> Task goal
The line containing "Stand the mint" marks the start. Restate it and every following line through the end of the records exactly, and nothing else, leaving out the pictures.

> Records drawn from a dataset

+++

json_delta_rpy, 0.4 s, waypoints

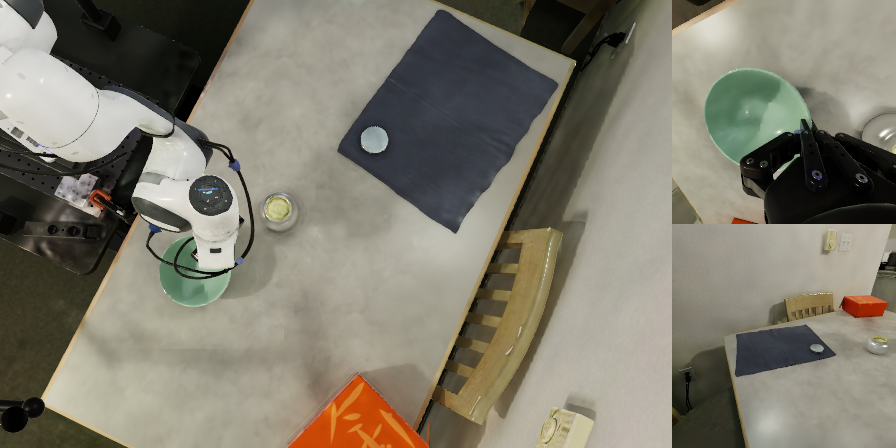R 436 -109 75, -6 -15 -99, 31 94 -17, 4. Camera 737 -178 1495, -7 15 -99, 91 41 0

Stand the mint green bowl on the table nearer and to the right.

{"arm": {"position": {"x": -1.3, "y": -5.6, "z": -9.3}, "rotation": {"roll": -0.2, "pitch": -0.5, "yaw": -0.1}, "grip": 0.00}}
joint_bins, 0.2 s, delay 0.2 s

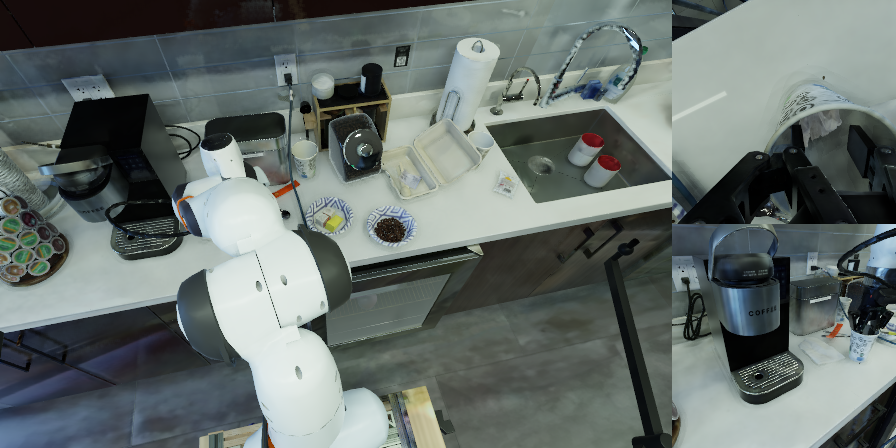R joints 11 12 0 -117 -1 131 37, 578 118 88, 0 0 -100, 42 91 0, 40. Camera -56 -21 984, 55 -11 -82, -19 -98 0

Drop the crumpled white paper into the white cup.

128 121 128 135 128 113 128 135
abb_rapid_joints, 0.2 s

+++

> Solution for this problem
Stand the mint green bowl on the table nearer and to the right.

{"arm": {"position": {"x": -1.3, "y": -5.6, "z": -9.3}, "rotation": {"roll": -0.2, "pitch": -0.5, "yaw": -0.1}, "grip": 0.00}}
joint_bins, 0.2 s, delay 0.2 s

R joints 11 12 0 -117 -1 131 37, 578 118 88, 0 0 -100, 42 91 0, 40. Camera -56 -21 984, 55 -11 -82, -19 -98 0

Drop the crumpled white paper into the white cup.

128 121 128 135 128 113 128 135
abb_rapid_joints, 0.2 s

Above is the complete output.